PESHAWAR: Delayed execution of development projects and the repeated changes and revisions in their plans have caused Khyber Pakhtunkhwa’s public exchequer well over Rs25 billion in cost overruns, according to the official data.
The data available with Dawn reveals that there are at least 99 development projects belonging to 15 socio-economic sectors that have recorded whopping increase in their completion costs due to revisions in their plans.
“Don’t ask! Incompetence is rampant. Seldom, anybody has been acted against for failing to implement projects as per plans,” said a development planner associated with a public sector entity.
The revisions under project plans result into expansion in projects’ lifecycle and escalate projects’ completion costs, according to sources. The cumulative approved cost of the 99 development projects that have undergone revisions, according to the data, was Rs20.95 billion.
However, after the revisions, these projects would now be completed at a total cost of Rs46.3 billion, costing the provincial public exchequer dearly.
In one particular case belonging to the provincial transport department a project has undergone revisions for seven times.
Against the initially approved cost of Rs79.72 million, the project would now complete (if it completes in time and as per plan) at Rs362.6 million.
Usually, the public sector projects are replete with poor time and costs estimates, infected with improper planning, san properly identified risks and effective mitigating factors to overcome these risks if they do happen, and delays in the release of funds and approval of the project plans.
Some 62 of the projects, according to the data, have undergone revisions at least once, 22 projects have been revised twice, 6 projects have experienced revisions for three times each, and there are three projects that have undergone revisions more than three times each.

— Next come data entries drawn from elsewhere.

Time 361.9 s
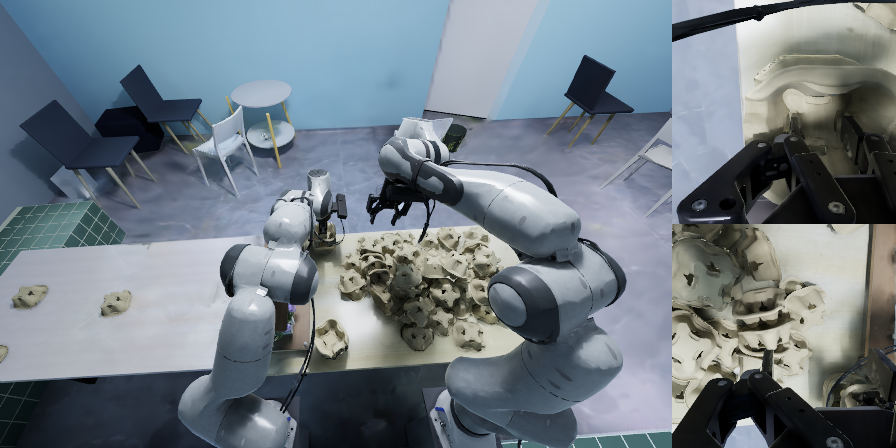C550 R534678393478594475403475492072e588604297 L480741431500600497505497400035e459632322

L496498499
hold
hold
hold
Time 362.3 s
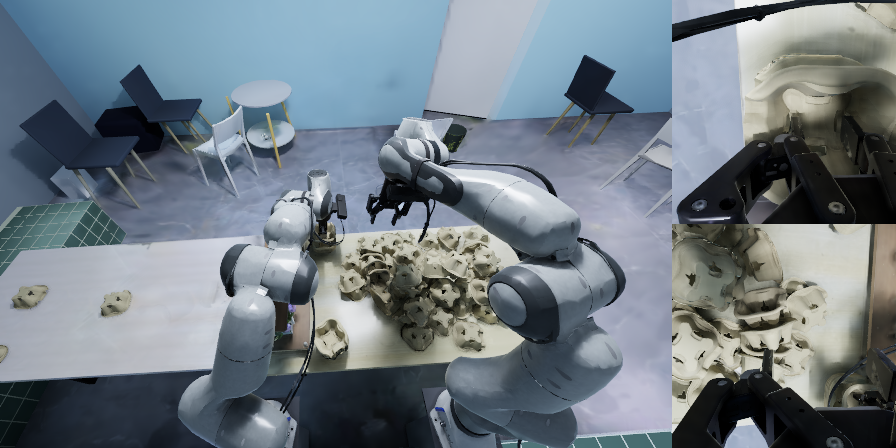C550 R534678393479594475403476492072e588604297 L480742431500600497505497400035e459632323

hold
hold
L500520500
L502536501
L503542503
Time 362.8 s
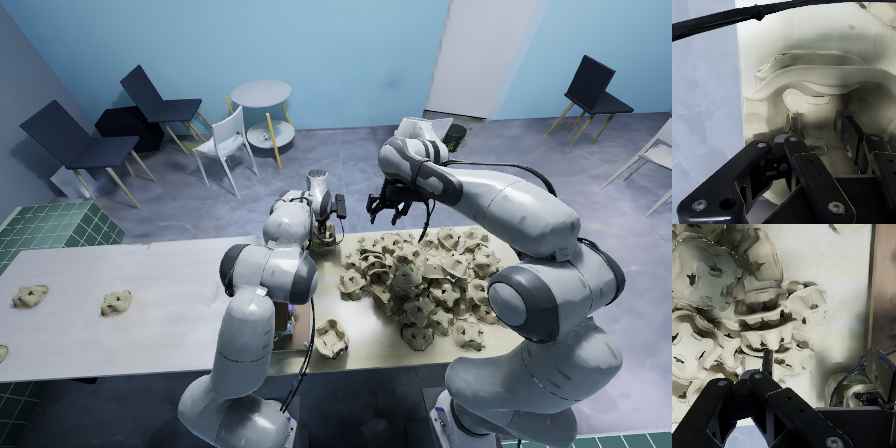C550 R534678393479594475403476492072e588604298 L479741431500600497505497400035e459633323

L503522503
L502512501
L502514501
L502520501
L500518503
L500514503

Only the health sector projects would cost the provincial kitty a total addition amount of Rs11.2 billion, the water sector Rs4.3 billion, roads Rs4.7 billion, regional development Revision of projects costs KP dear Rs1 billion, the industries department more than Rs990 million, the urban development sector Rs788 million, the high education department Rs662 million, the finance department Rs548 million, and science and technology and information technology department Rs348 million.
An official said that the issue also came under discussion at a high level meeting with the chief minister in the chair.

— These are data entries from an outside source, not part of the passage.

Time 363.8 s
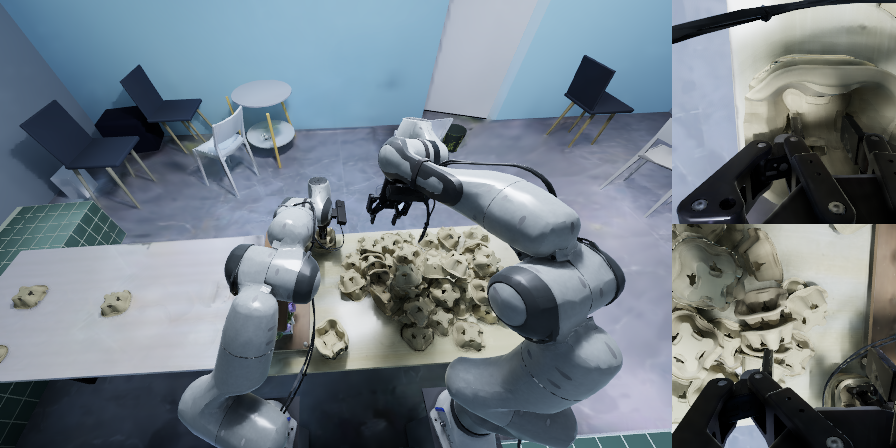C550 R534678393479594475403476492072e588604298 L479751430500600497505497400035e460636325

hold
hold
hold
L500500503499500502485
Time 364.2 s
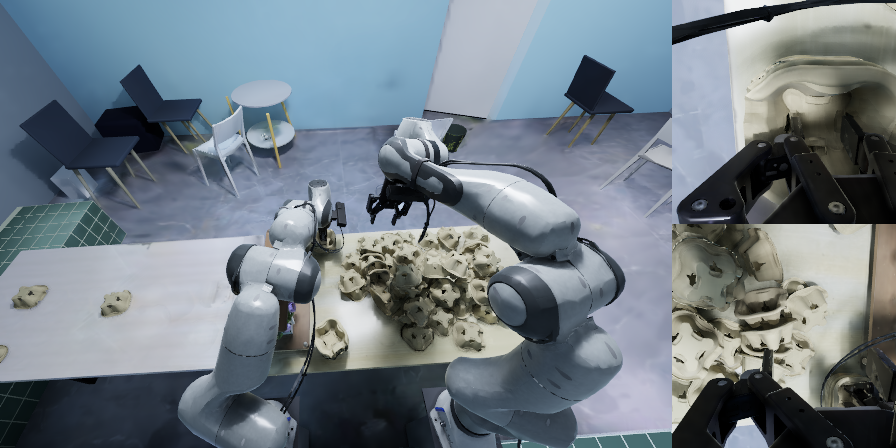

However, while the phenomenon is a common knowledge among the official circles, serious efforts are lacking on the provincial functionaries to overcome the problem.
“Nobody is bothered about the cost escalation recorded by the under construction Mufti Mehmood flyover at Peshawar,” said a planner, adding the project had been revised more than twice.
“Each time a project is revised its costs escalates, which benefits private contractors and their accomplices from among the official circles,” said another development planner. He said the under construction block behind the Planning and Development department at the civil secretariat, Peshawar, could not be completed for the past four years. “No one cares, because the money is being paid from the public exchequer,” said the official.
Of the 99 development projects that underwent revisions over the past few years, most i.e. 22 belong to the water (irrigation) sector, followed by 13 to the health department, 11 to the higher education department, nine to the industries department, eight to science and technology and information technology department, six each to the roads and regional development departments, five to the building sector, four to the agriculture department, three each to the drinking water supply schemes/finance department/and transport department, two to the mines and mineral department, and one to the information department.
The problem of costs overruns due to revising project plans is not limited to the provincial government’s development projects only. The federally funded public sector development programme is also infested with the problem. In a recent letter to the provincial governments, the federal government has asked them to provide the lists of all PSDP funded schemes that involve time and costs overruns.According to official circles, the problem of revisions/delays in projects is likely to compound in the near future as the existing annual development programme has hundreds of schemes that are fraught with delays.
The provincial government, according to sources, has a gigantic task at hand to utilise the ADP funds by 100 per cent during the remaining four months of the fiscal.
“Spending money is one thing, and spending it by exploiting its utility is a different matter,” said an official.
He said the successive governments had been focused on judging the ADPs’ performance by analysing the money spent at the close of each fiscal.
The official said no one analysed how much the ADP projects had been effective to fulfil the purpose for which they were planned.